Ce modèle comporte deux variable : le nombre d’activité (N) et le degré d’interdépendance des activités (K). La procédure permet de déterminer des « topographies de performance » (« performance landscapes »). Autrement dit, celle-ci permet d’identifier des gisements de valeur relatifs aux différentes interactions entre activités. Milgrom et Roberts (1990) proposent un modèle d’optimisation des complémentarités entre activités. Tout d’abord, les auteurs proposent une opérationnalisation de la notion de complémentarité. Dans l’acception de Milgrom et Roberts, la complémentarité est déterminée par la corrélation des revenus marginaux respectifs de deux activités en interaction. Ils proposent ensuite un modèle mathématique fondé sur les travaux de Topkis (1978) permettant de « calculer » les complémentarités au sein d’un système d’activités.
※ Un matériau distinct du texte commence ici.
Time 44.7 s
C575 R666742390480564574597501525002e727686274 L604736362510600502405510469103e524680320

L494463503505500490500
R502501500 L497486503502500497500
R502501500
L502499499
Porter et Siggelkow (2008) proposent une approche contextuelle de l’analyse des interactions entre activités. Cette approche repose sur le croisement de deux variables : le contexte des activités et le contexte des interactions. L’appréciation du contexte des activités repose sur le degré d’interaction entre les activités. Si les interactions entre activités sont denses, alors les

activités sont considérées comme interdépendantes, c’est-à-dire que leur valeur est dépendante de nombreuses autres firmes. Ces activités sont dites « spécifiquement stratégiques » (« strategy-specific activities »). Si les interactions entre activités sont faibles ou nulles, les activités sont considérées comme étant relativement indépendantes, c’est-à-dire que leur valeur n’est pas affectée par les autres firmes. Ces activités sont dites « génériques » (« generic activities »). L’appréciation du contexte des interactions repose sur le degré de différenciation des interactions entre les entreprises. Le croisement des variables « contexte des activités » et « contexte des interactions » permet distinguer sept (7) types de systèmes d’activités. La figure 7 ci-après représente la typologie proposée par Porter et Siggelkow (2008) :

Figure 7. Typologie des systèmes d’activités (Porter et Siggelkow, 2008)
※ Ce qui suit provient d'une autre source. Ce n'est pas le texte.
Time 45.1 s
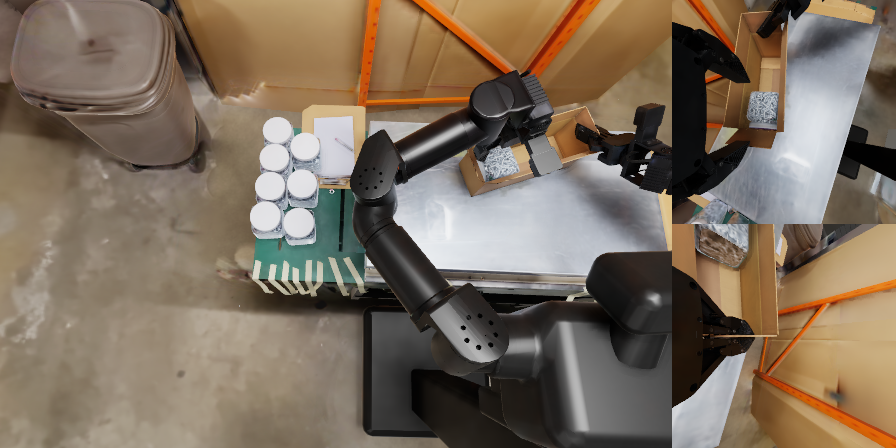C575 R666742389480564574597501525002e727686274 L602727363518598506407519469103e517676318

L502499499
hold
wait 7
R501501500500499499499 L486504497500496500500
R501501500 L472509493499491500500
Cette typologie permet de distinguer trois niveaux d’analyse des systèmes d’activités. Les systèmes d’activités peuvent s’analyser au niveau du secteur, des groupes stratégiques ou bien des entreprises elles-mêmes. Plus le niveau d’analyse est bas, plus le système d’activités est spécifique et source d’avantage concurrentiel. Cette typologie permet également de distinguer le niveau de généralisation des pratiques. Plus les interactions entre activités sont différentes, plus celles-ci sont « contextualisées ». D’une manière générale, la typologie de Porter et Siggelkow (2008) permet d’affiner l’analyse des systèmes d’activités en portant une attention accrue sur leur niveau de contextualisation et de spécificité au sein d’un secteur. La finalité d’une telle approche est d’apprécier la capacité des systèmes d’activités à se différencier pour constituer une source d’avantage concurrentiel durable au niveau sectoriel. Cependant, le

concept de système d’activités ne prend pas en compte de manière suffisamment explicite la contribution des parties prenantes externes. Le concept de réseau de valeur élargit l’analyse des systèmes d’activités en intégrant plus avant les différentes parties prenantes externes de l’entreprise (Brandenburger et Stuart, 1996 ; Charreaux et Desbrières, 1998), ainsi que les flux de valeur immatérielle (de Montmorillon, 2001 ; Allee, 2000, 2002, 2008).